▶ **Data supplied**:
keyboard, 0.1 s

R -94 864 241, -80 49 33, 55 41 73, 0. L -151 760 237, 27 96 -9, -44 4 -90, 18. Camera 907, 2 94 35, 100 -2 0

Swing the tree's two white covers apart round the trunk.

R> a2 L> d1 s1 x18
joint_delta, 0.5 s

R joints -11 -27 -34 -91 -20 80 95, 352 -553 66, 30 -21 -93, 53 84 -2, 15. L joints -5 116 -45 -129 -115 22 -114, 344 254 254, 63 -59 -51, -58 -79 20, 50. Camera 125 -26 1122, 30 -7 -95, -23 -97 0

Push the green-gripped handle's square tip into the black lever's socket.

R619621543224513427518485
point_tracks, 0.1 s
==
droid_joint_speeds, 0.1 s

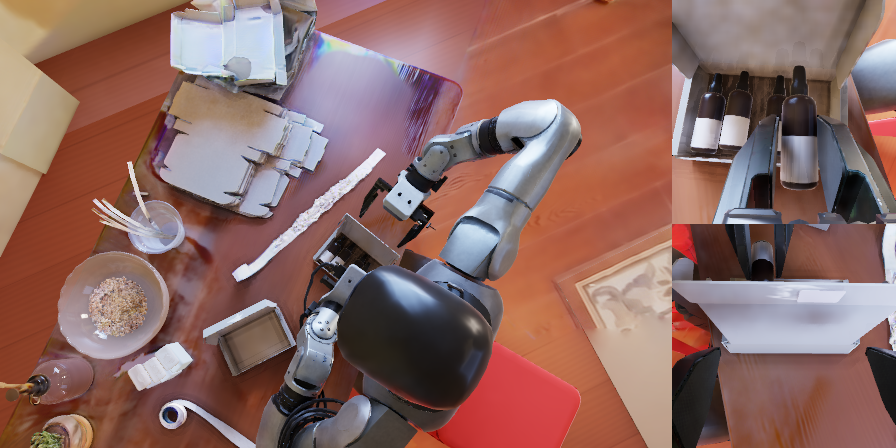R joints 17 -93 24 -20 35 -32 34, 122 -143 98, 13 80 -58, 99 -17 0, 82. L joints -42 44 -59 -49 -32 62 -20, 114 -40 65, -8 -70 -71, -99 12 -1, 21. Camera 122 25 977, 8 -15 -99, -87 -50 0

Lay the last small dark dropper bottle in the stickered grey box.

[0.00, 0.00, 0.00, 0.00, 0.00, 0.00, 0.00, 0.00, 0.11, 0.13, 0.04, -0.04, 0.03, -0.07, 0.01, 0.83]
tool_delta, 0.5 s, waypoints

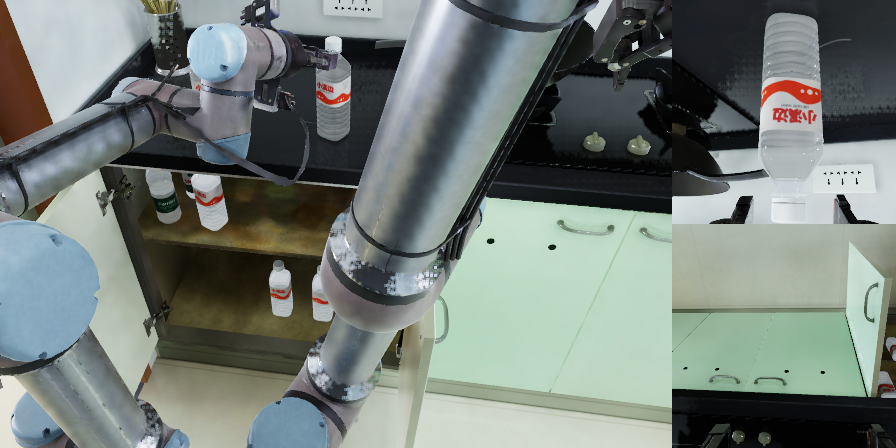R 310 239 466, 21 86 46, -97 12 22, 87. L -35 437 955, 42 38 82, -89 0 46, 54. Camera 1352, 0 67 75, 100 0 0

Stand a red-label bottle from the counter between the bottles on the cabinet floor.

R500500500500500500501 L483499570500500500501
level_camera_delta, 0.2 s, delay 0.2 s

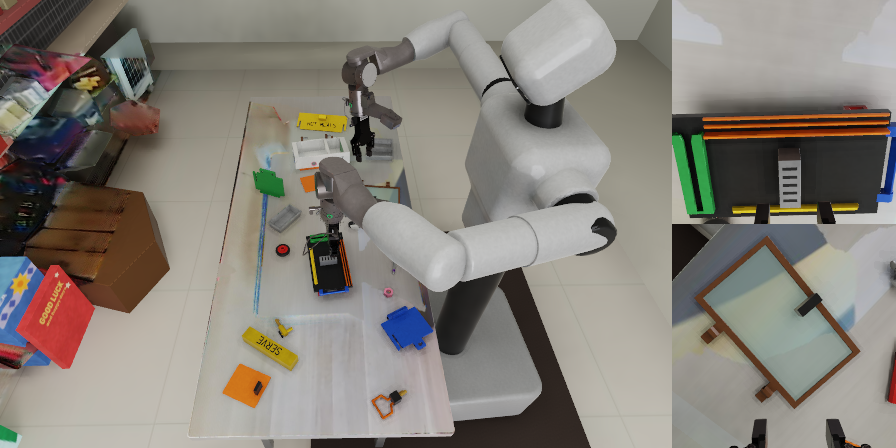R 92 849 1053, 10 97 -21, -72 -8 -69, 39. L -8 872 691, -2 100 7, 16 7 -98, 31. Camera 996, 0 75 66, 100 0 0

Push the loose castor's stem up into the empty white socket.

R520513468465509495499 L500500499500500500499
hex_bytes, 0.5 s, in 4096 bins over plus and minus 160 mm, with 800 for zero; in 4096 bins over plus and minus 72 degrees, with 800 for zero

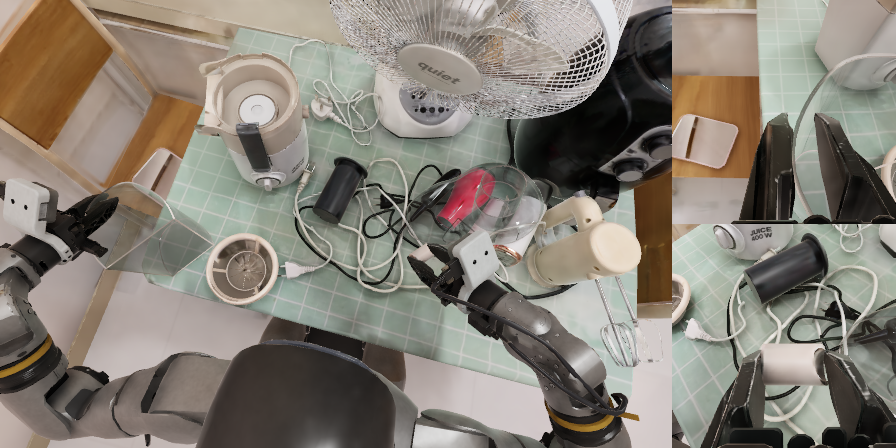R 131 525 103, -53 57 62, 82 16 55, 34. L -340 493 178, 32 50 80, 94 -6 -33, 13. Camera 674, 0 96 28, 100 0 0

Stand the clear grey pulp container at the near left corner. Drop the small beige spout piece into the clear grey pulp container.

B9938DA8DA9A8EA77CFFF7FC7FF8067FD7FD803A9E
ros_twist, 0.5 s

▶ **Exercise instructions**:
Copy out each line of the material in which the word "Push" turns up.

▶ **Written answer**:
Push the green-gripped handle's square tip into the black lever's socket.
Push the loose castor's stem up into the empty white socket.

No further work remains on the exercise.